The cutoff frequency is defined as the frequency where the amplitude of \$H(j\omega)\$ is \$\frac{1}{\sqrt{2}}\$ times the DC amplitude (approximately -3dB, half power point).
I wish to understand why it is \$\frac{1}{\sqrt{2}}\$, and not \$\frac{1}{\sqrt{3}}\$ or some other value. Can we derive the cutoff frequency in any other way?
This -3dB point is actually half the power point. It is logical to consider a mid-way point where power of amplitude/voltage goes up or down! If power reduces by half, the voltage (with unit load) reduces by 1/root(2) or 0.707
10*Log(0.5) = -0.30102999566 dB
Even if voltage plot is considered, the corresponding half point is
20*Log(0.707) = -3.01161172406 dB
We can examine this in a while. But let's identify this.

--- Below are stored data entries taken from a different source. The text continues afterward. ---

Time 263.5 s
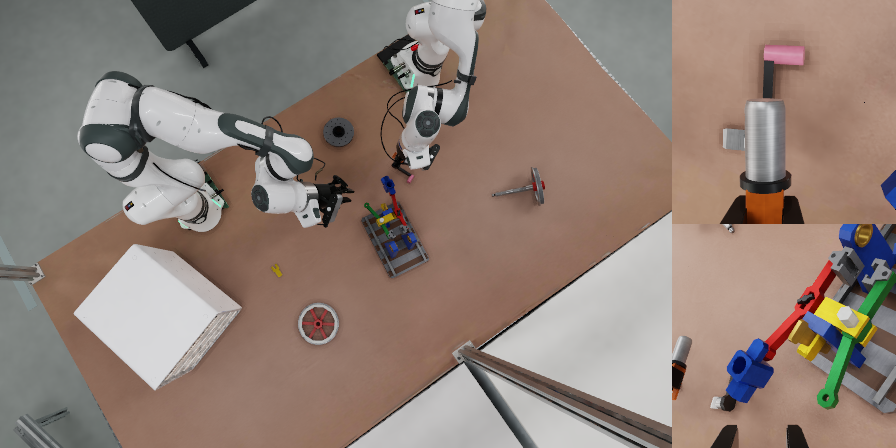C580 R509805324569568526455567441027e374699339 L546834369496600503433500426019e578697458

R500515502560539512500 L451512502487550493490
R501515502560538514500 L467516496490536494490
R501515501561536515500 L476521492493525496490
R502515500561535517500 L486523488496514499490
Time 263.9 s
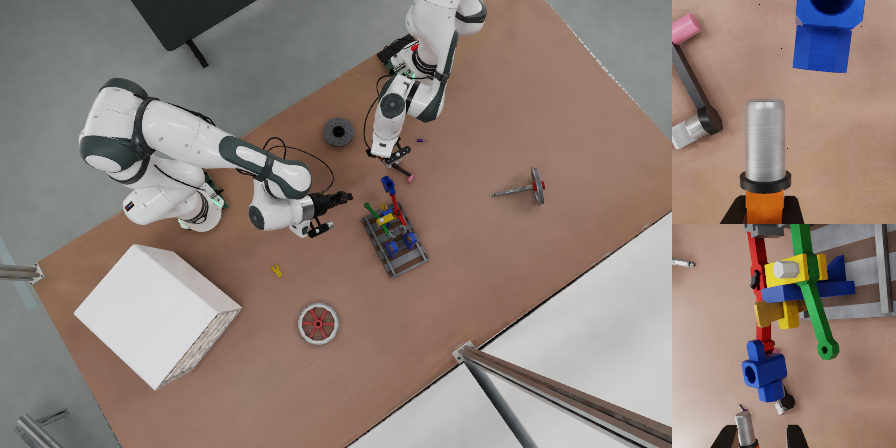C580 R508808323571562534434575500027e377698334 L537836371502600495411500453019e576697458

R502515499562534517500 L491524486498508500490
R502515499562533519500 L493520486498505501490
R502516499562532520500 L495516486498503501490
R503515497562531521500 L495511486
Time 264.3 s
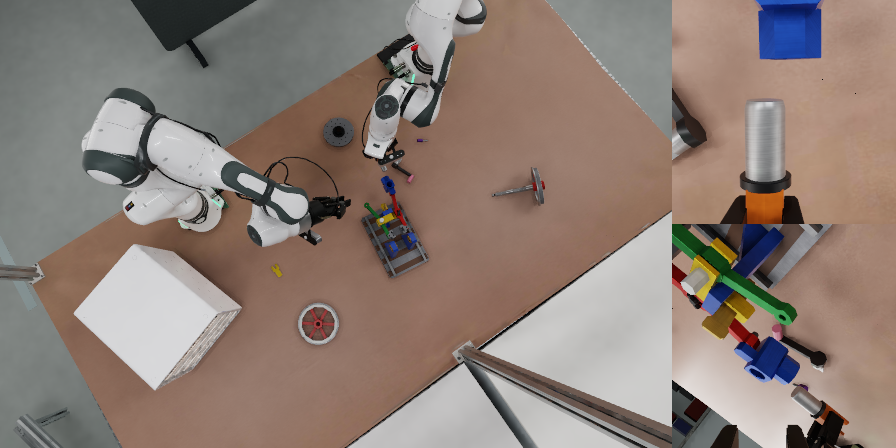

Transfer function of any filter is actually two plots. One is for amplitude, and one for phase. A filter on a PCB/Chip/Model/DSP requires insight into both these components.
One can actually construct a hardware setup to plot these in real world for a real filter. Like a sweep of sinewave inputs with increasing frequency and measuring the output amplitude and phase w.r.t input.
For simplicity engineers leaves out phase in the transfer function. (however there are phase sensitive applications, like LVDS based serial standards, where clock and data are embedded on the same signal)
When one ignores phase, you need to consider "Power of signal". V*I, I^2*R or V^2/R (But with complex impedance, no need to leave out phase)
With normalized load P = V^2
With 5V signal power is 25W
-3dB voltage is 5*0.707 = 3.535V Corresponding power is 3.535*3.535 = 12.5W (Which is half of the original)
This has remained an interesting question, as it deserves multiple angles based on applications.